Various treatments for burning mouth
DEAR DOCTOR: After suffering from a metallic taste in my mouth for two years, I’ve been told by my doctor that I might be suffering from burning mouth syndrome. What can you tell me about this?
DEAR READER: Burning mouth syndrome is a poorly understood chronic condition that leads — just as the name says — to a burning sensation within the mouth. The sensation occurs without any visible changes — no lesions, no redness, just pain. The syndrome is rare in people under 30 and is most prevalent in those ages 60 to 80. Women are more afflicted than men.
The pain is described as a scalding sensation, accompanied by tingling, numbness and a feeling of dryness in the mouth. A bitter or metallic taste is noted in two-thirds of patients. The tongue is the most common area involved, but the pain can occur anywhere in the mouth, including the lips.
It is important to rule out specific causes for the burning sensation in the mouth. Vitamin deficiencies, diabetes, autoimmune conditions and certain types of chemotherapy or radiation can lead to mouth-related nerve damage. Infections, the antidepressant paroxetine and ACE inhibitors used for blood pressure can all cause mouth pain.

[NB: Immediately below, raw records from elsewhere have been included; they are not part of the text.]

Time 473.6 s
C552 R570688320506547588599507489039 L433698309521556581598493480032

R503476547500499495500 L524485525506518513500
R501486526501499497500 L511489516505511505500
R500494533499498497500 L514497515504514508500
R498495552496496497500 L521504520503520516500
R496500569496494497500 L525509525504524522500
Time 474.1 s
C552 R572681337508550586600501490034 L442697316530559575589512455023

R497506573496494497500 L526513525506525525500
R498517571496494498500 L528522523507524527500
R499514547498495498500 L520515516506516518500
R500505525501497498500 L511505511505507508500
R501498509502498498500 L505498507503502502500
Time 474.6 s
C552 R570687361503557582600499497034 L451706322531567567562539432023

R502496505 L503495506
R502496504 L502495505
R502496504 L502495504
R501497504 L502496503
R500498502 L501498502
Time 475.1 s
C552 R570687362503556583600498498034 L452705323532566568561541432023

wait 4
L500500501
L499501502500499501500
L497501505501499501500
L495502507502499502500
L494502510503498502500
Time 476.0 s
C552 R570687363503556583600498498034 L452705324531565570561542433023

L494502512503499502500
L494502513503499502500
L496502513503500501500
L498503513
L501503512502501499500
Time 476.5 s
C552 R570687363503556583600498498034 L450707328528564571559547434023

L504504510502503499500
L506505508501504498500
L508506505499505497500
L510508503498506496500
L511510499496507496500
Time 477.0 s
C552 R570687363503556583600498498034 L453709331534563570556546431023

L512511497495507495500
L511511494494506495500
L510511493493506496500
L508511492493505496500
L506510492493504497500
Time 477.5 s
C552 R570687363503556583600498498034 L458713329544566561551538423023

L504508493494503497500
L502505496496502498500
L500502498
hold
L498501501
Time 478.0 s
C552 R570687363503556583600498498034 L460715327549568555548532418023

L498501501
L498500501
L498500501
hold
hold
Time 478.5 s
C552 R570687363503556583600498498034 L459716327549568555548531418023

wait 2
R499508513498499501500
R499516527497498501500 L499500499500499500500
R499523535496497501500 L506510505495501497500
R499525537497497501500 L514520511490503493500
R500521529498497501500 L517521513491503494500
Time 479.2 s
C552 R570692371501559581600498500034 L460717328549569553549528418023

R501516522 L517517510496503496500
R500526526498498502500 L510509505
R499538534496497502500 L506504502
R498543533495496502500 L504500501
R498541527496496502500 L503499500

Treating the syndrome can be difficult. Topical medications such as capsaicin (from chili peppers), clonazepam, lidocaine and doxepin can deaden the nerve stimuli in the area of pain.
Because of the psychological issues often associated with burning mouth syndrome, cognitive behavioral therapy can be effective in reducing pain, as can antidepressants — SSRIs, SNRIs and tricyclic drugs, like amitriptyline. Drugs used for nerve pain, including gabapentin and pregabalin (Lyrica), may also help.
Unfortunately, burning mouth syndrome can last for months to years, with many people having some degree of symptoms even after five years. So it’s best not to simply hope that it will go away. Severe symptoms warrant the use of a topical medication, alpha-lipoic acid, cognitive behavioral therapy or even oral medications.